Maka, ketika emak-emak terlibat aktif dalam kampanye politik, mengorganisir komunitas, dan bahkan mendukung calon-calon tertentu, mereka secara efektif sedang "memperagakan" gender mereka dengan cara yang berbeda dari norma tradisional. Tindakan ini tidak hanya meruntuhkan anggapan bahwa politik adalah ranah laki-laki, tetapi juga menunjukkan bahwa peran gender dapat diubah dan dinegosiasikan melalui tindakan kolektif. Partisipasi emak-emak dalam politik bisa dianggap sebagai bentuk perlawanan terhadap konstruksi gender yang sempit.
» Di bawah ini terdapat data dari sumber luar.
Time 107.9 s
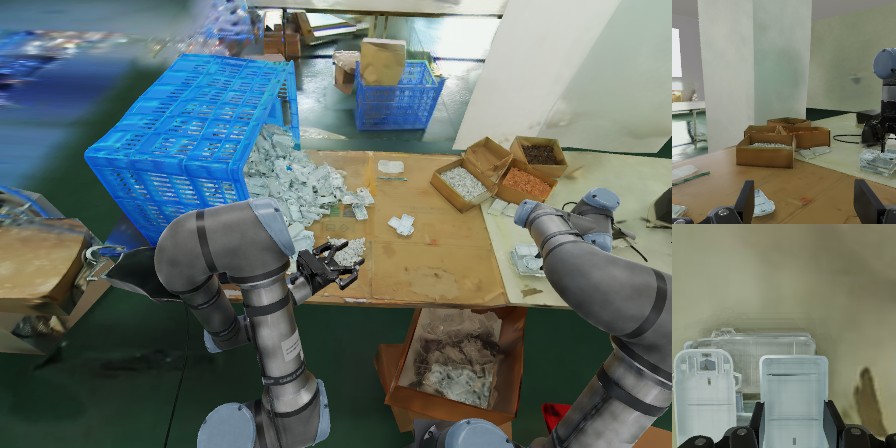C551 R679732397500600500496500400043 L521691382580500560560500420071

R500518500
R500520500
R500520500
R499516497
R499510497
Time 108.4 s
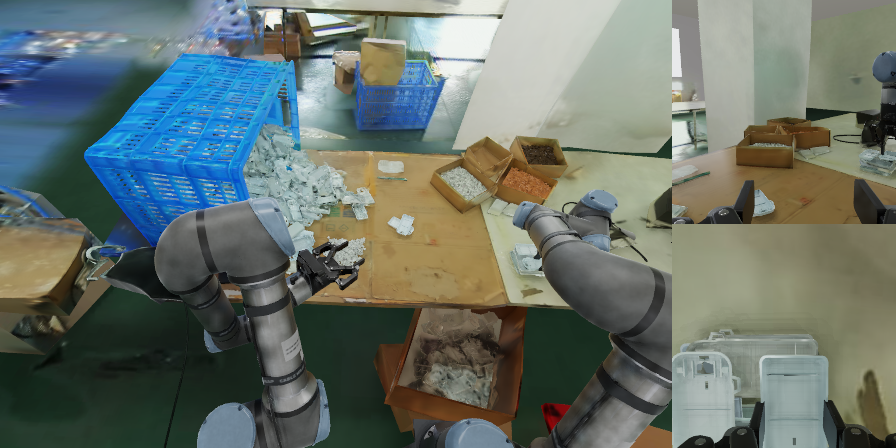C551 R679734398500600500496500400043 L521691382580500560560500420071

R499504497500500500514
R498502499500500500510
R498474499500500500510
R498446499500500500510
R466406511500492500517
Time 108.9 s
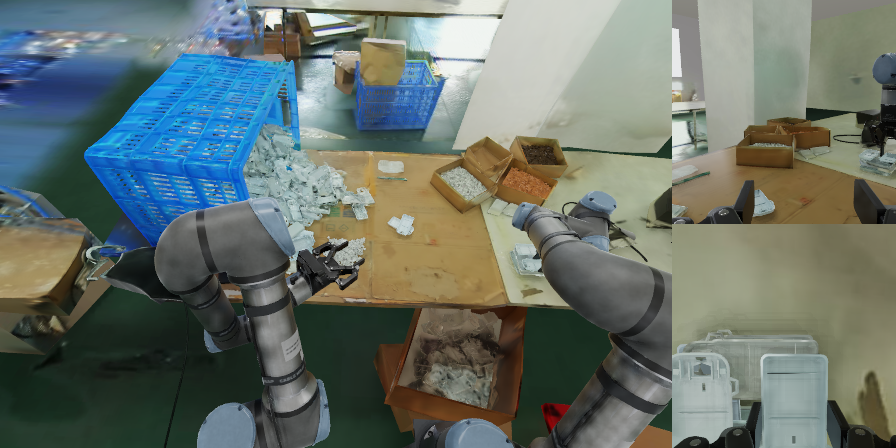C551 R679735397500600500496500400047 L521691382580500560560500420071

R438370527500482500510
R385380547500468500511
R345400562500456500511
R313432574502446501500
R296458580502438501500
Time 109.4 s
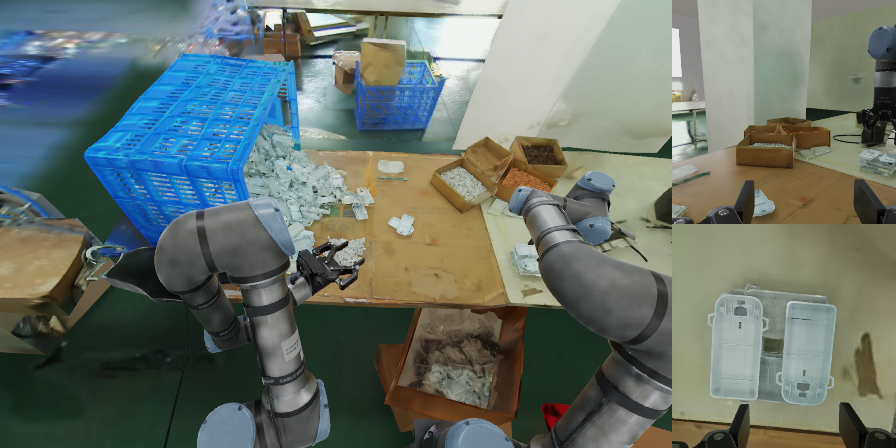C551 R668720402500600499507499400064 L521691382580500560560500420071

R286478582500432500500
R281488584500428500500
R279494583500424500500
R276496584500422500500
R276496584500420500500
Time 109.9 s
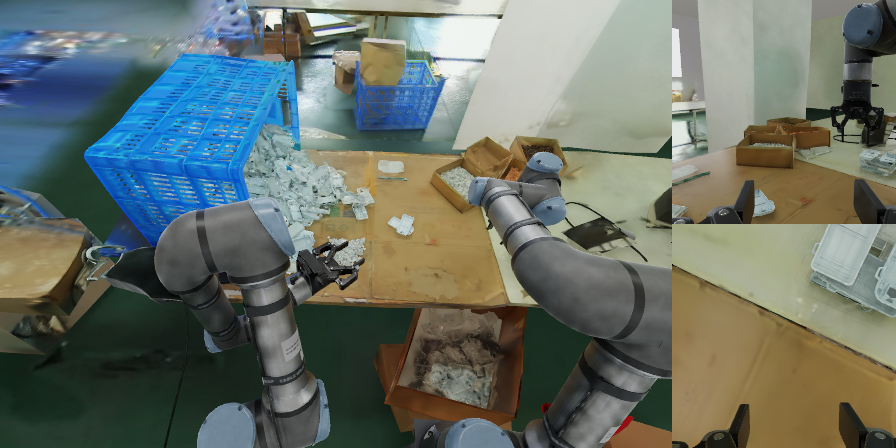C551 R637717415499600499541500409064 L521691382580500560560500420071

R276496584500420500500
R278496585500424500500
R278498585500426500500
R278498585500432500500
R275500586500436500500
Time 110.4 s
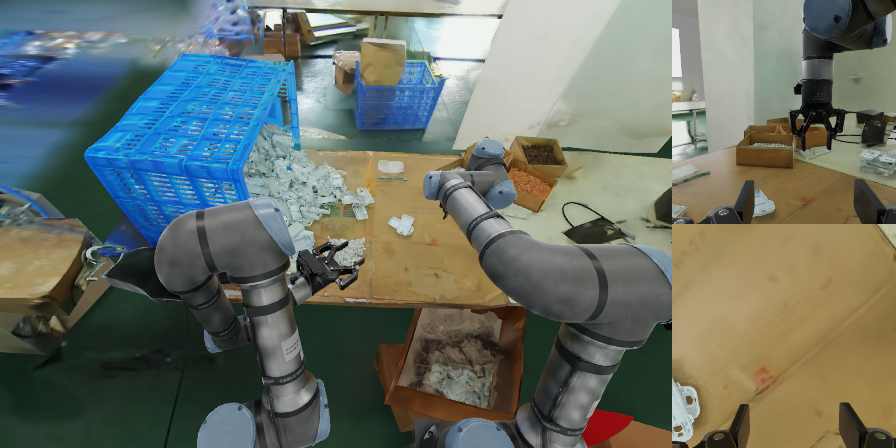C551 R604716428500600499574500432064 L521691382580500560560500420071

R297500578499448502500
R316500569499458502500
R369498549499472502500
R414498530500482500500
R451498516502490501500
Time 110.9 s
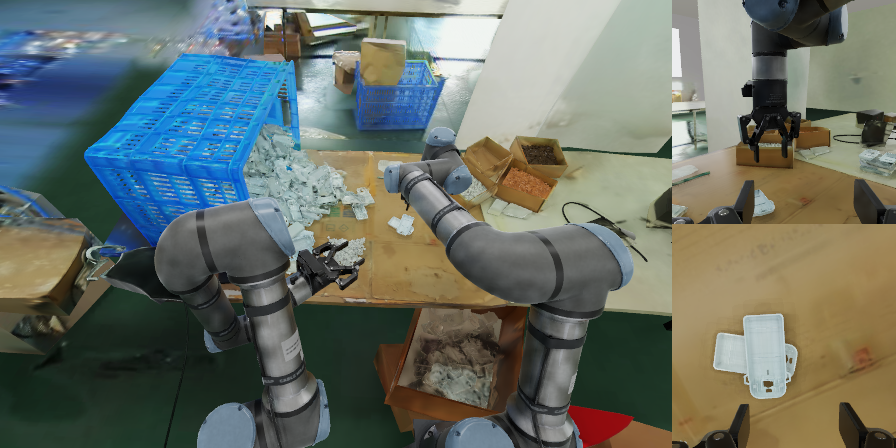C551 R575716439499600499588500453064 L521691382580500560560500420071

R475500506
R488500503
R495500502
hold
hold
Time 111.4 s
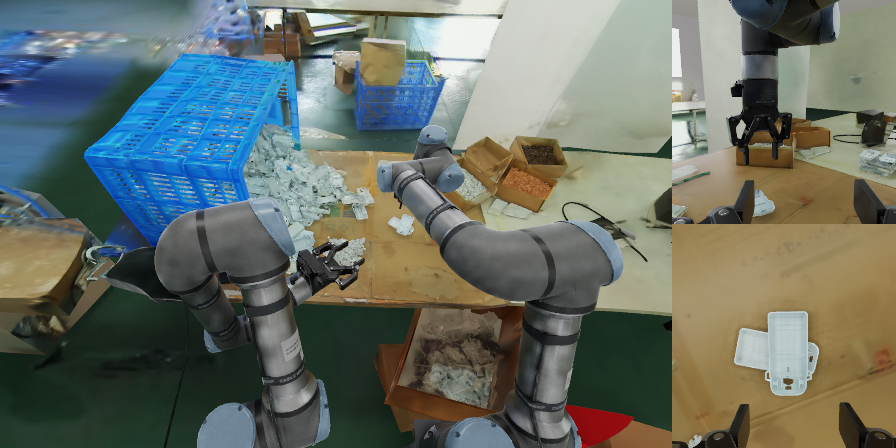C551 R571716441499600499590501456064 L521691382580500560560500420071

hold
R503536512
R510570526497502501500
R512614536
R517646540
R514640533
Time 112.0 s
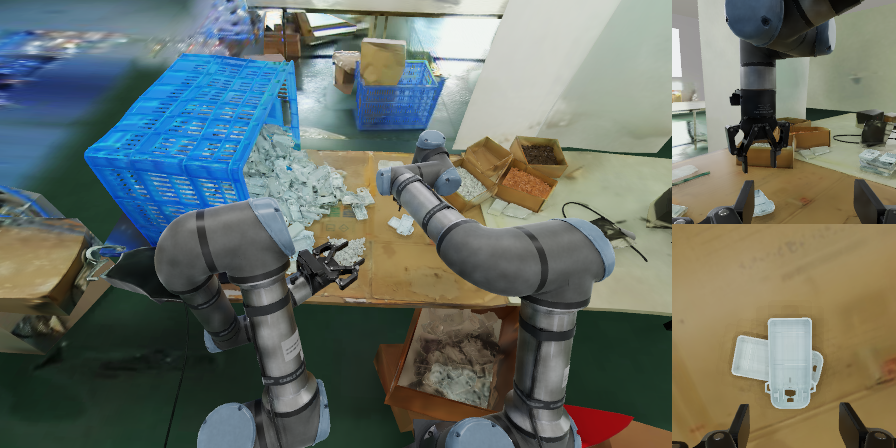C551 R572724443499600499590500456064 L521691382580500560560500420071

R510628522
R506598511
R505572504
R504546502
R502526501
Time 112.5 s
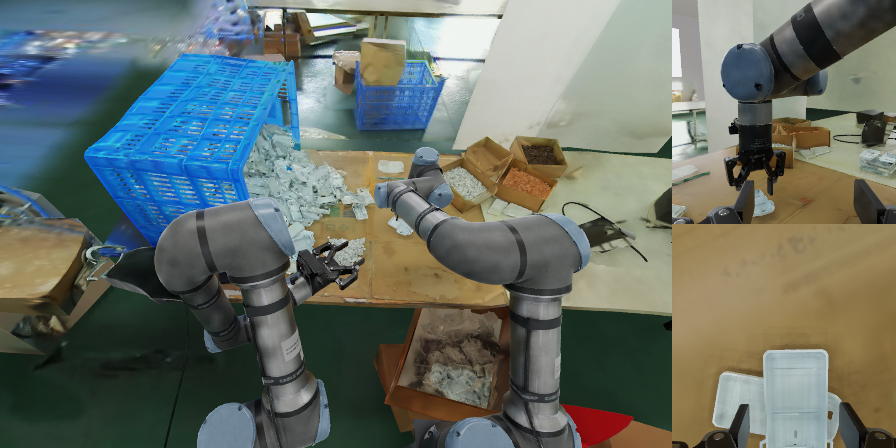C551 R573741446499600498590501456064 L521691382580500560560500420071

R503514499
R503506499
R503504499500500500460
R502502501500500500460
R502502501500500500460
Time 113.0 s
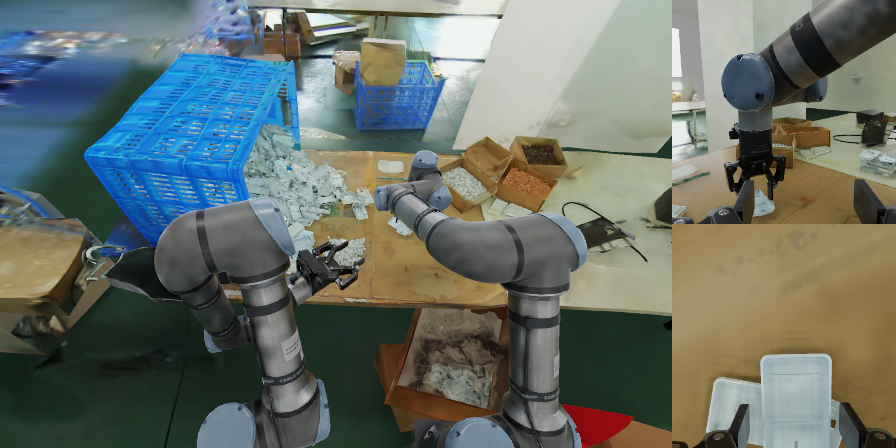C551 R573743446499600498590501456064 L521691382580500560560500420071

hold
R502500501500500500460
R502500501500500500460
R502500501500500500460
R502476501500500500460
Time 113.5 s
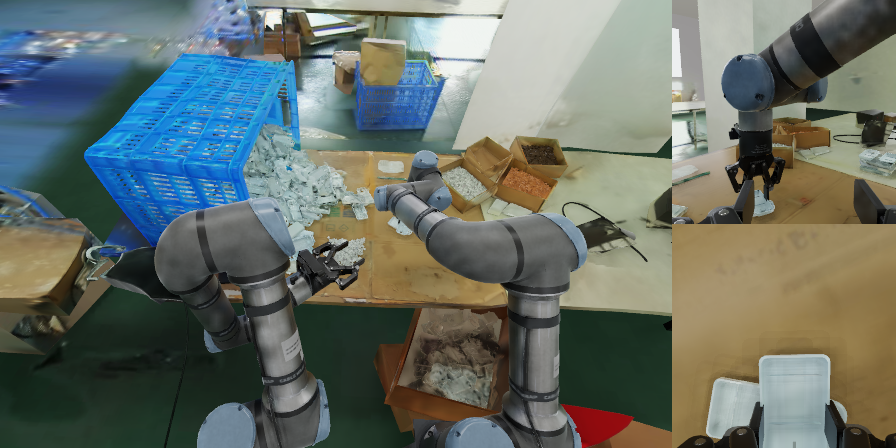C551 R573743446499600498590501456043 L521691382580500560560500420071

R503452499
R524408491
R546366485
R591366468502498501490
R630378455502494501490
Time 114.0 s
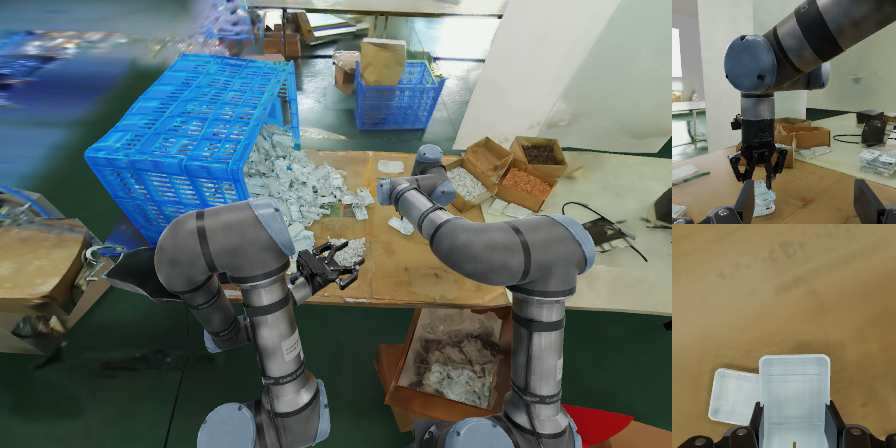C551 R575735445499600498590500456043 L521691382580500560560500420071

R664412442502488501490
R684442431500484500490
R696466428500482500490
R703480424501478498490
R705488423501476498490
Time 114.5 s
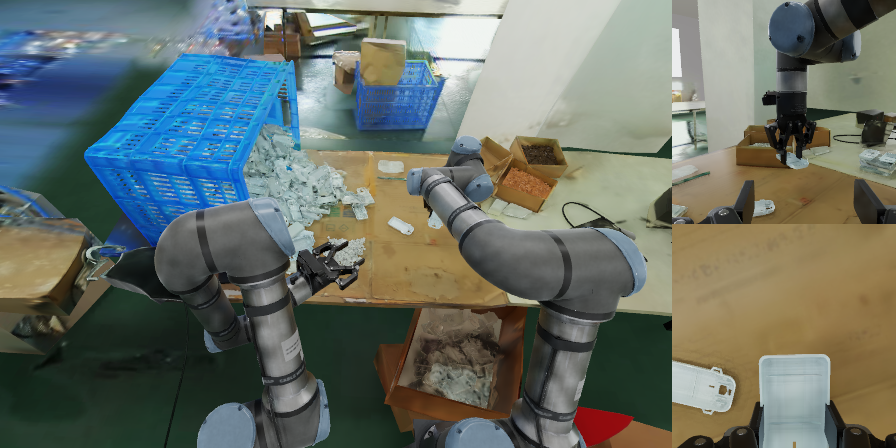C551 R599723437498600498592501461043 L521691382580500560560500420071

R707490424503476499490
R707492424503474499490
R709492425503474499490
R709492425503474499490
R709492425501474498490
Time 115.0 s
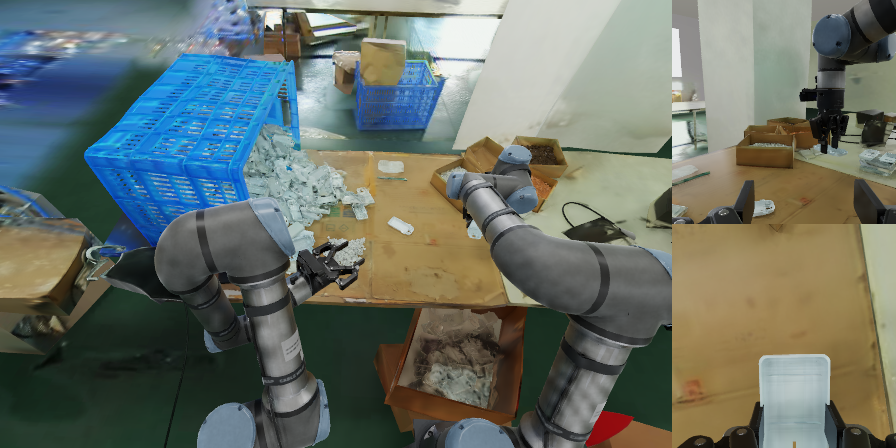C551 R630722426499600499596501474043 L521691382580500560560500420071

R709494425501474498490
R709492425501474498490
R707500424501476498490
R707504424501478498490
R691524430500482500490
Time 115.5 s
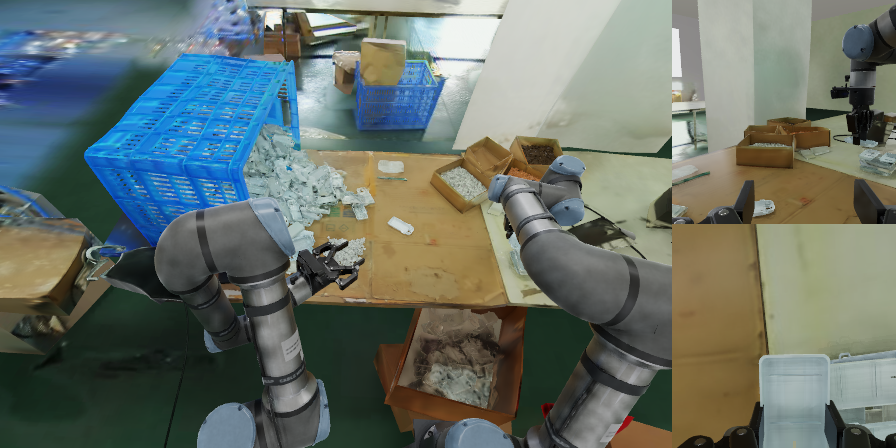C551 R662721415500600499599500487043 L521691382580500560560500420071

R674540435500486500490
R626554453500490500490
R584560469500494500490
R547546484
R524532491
Dengan kata lain, keterlibatan perempuan di Sinjai sebagai calon ataupun tim sukses mereka sedang memperluas batasan-batasan yang selama ini mengkotak-kotakkan peran gender dan menunjukkan bahwa peran perempuan dalam masyarakat bisa lebih luas dan beragam.
Kebijakan berbasis gender
Hal yang tidak kalah penting bahwa keterlibatan aktif perempuan dalam Pilkada kali ini juga membawa perubahan yang lebih besar dalam struktur sosial dan politik lokal. Mereka tidak hanya mematahkan stereotip tentang gender, tetapi juga membantu membangun pemahaman bahwa perempuan dapat berkontribusi secara signifikan dalam pembangunan daerah. Ini dapat membuka jalan bagi kebijakan yang lebih inklusif dan responsif terhadap perempuan, serta menampilkan model peran baru bagi generasi berikutnya.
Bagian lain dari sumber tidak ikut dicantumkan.